Court Opinion

ID: 9422688
Source: CourtListenerOpinion
Date Created: 2023-08-02 23:03:59.761672+00
Date Added: 2024-06-11T17:22:38.427274
License: Public Domain

Per Curiam.
Petitioner, a section laborer employed by respondent railroad, brought this suit under the Federal Employers’ Liability Act, 35 Stat. 65, as amended, 45 U. S. C. § 51 et seq., in a Utah State Court to recover damages for personal injury sustained as a result of respondent’s alleged negligence. The jury, finding respondent negligent and petitioner contributorily negligent, assessed “general damages” at $20,000 and deducted $10,000 “by reason of contributory negligence,” leaving a verdict of $10,000 for petitioner. The Supreme Court of Utah vacated the jury verdict and ordered the entry of judgment for respondent. *20913 Utah 2d 249, 372 P. 2d 3. We granted certiorari, 371 U. S. 946, to consider whether the Supreme Court of Utah erred in its action.

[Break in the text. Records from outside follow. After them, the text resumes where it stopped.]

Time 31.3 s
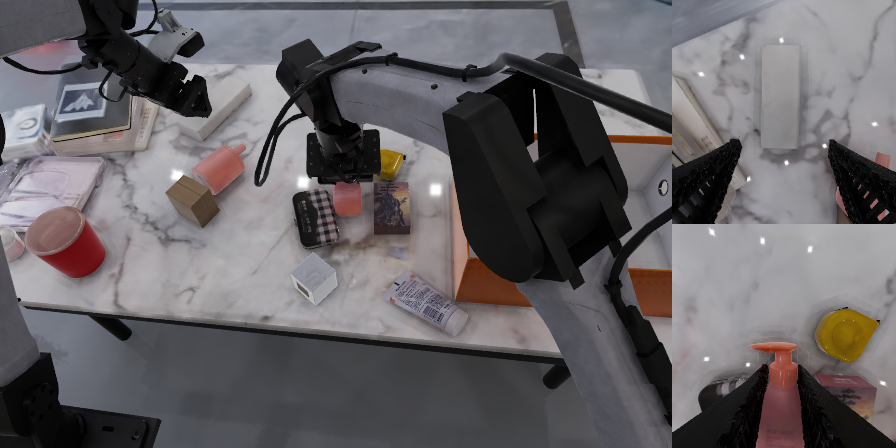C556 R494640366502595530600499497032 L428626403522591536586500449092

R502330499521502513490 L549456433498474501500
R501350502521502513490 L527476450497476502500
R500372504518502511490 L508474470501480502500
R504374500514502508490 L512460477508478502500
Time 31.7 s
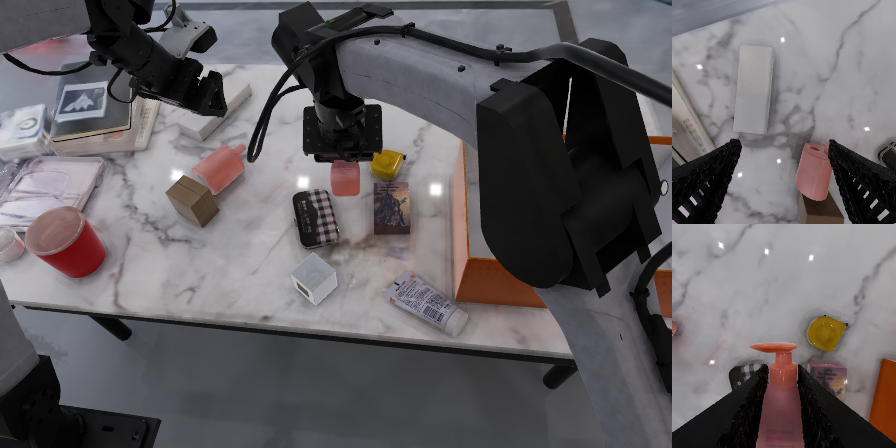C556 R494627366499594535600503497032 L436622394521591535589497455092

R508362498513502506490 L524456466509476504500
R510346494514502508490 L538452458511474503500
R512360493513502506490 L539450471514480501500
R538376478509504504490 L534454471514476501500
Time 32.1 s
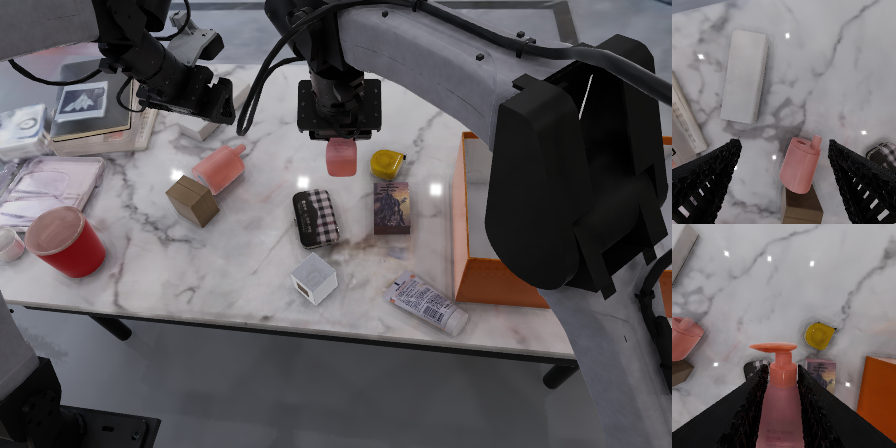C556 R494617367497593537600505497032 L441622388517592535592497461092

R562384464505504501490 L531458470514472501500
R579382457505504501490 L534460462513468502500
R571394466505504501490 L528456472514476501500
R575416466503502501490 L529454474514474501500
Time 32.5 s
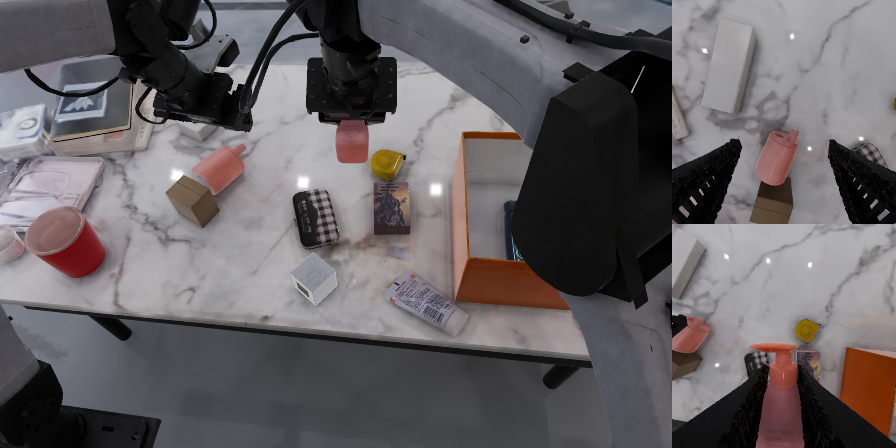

From the evidence adduced at trial the jury could have concluded that: Petitioner was required to work from about 5 p. m. to about 5 a. m. in temperatures ranging from 10° Fahrenheit to minus 5° Fahrenheit, in 10 inches of snow, with “the wind a-blowing pretty hard,” to repair a damaged section of railroad track; petitioner was dressed less warmly than the other members of the crew, and the foreman knew this; the only source of heat (outside of the cab of the truck which had transported the crew to the worksite) was a fire built from a single railroad tie, which did not give “very much” heat; at about midnight, petitioner, while handling a cold wrench, noticed that “two [of his] fingers were clamped shut and [he] had to pull them apart . . . before [he] could get [his] glove off”; he also noticed a “kind of burning, tingling sensation” in these fingers; although he communicated some or all of this to the foreman, petitioner was permitted to continue working on the track for about three and one-half hours; he spent only about one-half hour in the heated cab of the truck; as a result of this exposure, petitioner suffered frostbite and lost two fingers.

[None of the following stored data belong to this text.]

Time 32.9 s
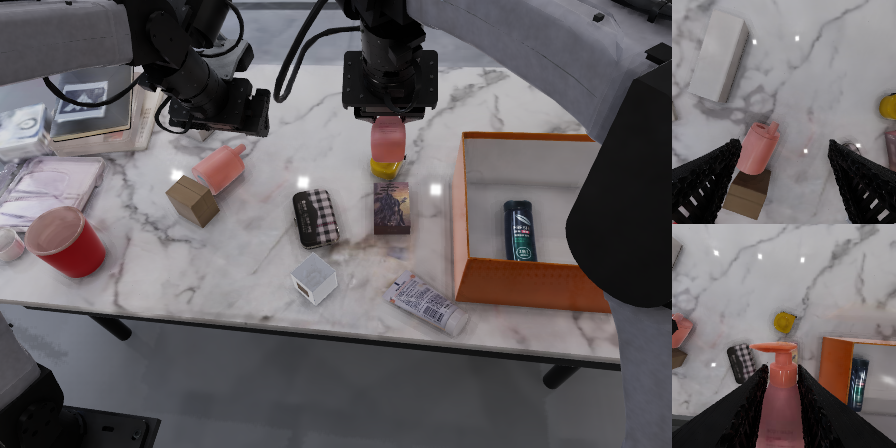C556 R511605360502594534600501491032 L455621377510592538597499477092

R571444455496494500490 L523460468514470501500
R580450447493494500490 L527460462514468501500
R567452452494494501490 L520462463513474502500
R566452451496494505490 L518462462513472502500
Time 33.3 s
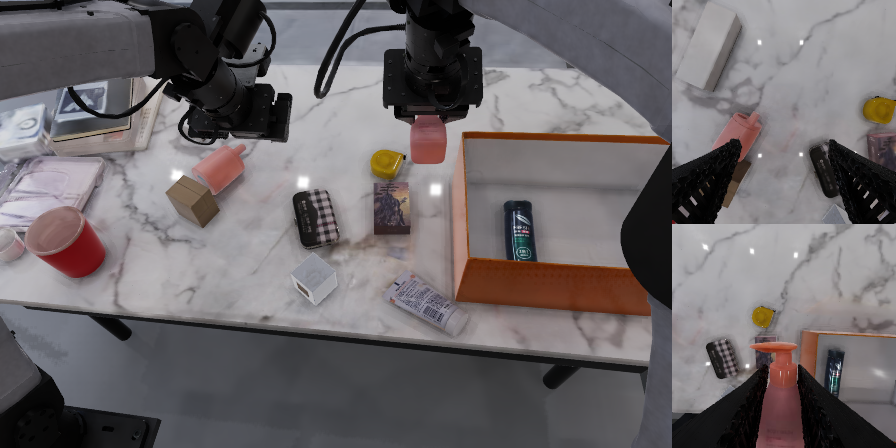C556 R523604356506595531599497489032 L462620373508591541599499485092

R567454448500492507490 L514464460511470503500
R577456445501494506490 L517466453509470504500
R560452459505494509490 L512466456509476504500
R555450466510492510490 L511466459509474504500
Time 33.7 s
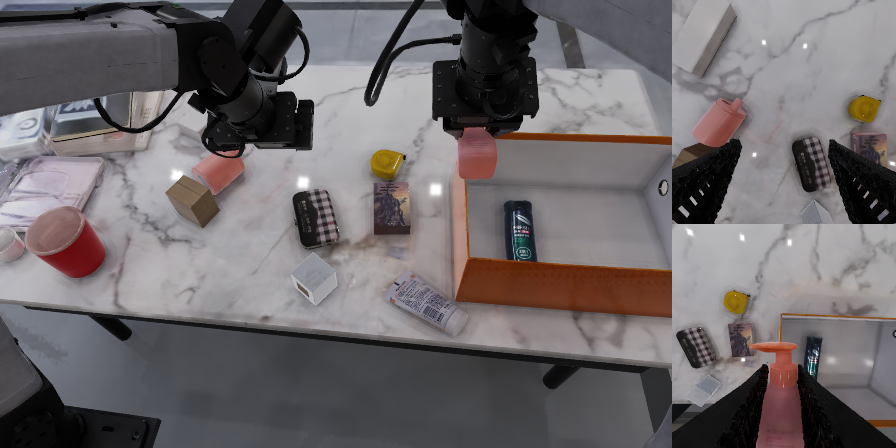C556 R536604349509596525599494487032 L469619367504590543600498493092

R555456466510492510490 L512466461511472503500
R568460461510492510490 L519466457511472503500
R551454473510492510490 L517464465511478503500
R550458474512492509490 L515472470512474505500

There can be little dispute that these facts, if believed, establish negligence by respondent railroad, since they show that the foreman, who had full control over petitioner’s activities while on this job, did not take all necessary and reasonable precautions to prevent injury to petitioner when put on notice of his condition. Lavender v. Kurn, 327 U. S. 645; Boston & M. R. Co. v. Meech, 156 F. 2d 109, cert. denied, 329 U. S. 763.
It is true that there was evidence in conflict with petitioner’s version of what occurred. For example, other members of the work crew testified that immediately after *210his complaint petitioner was transferred to the heated cab where he stayed until the end of the job, whereas petitioner testified that after his complaint he spent only one-half hour in the heated cab and three and one-half hours working outside. There was also evidence from which the jury could reasonably have concluded that petitioner’s own negligence was the sole cause of his injury. But in FELA cases this Court has repeatedly held that where “there is an evidentiary basis for the jury’s verdict, the jury is free to discard or disbelieve whatever facts are inconsistent with its conclusion.” Lavender v. Kurn, supra, at 653. “Only when there is a complete absence of probative facts to support the conclusion reached [by the jury] does a reversible error appear.” Ibid. Once it is shown that “employer negligence played any part, even the slightest, in producing the injury,” Rogers v. Missouri Pac. R. Co., 352 U. S. 500, 506, a jury verdict for the employee may not be upset on the basis of his own negligence, no matter how substantial it may have been, although the jury may, of course, take petitioner’s contributory negligence into account, as it did here, in arriving at the final verdict.
In this case, petitioner’s evidence, though vigorously disputed, was sufficient to support the jury’s conclusion that respondent’s negligence contributed to the injury. Hence, “the appellate court’s function [was] exhausted,” Lavender v. Kurn, supra, at 653, and it could not properly substitute its judgment for that of the jury and decide, as the Supreme Court of Utah did here, that “it seems quite inescapable that it was [petitioner’s] own conduct . . . that resulted in this regrettable injury.” 13 Utah 2d, at 255; 372 P. 2d, at 7.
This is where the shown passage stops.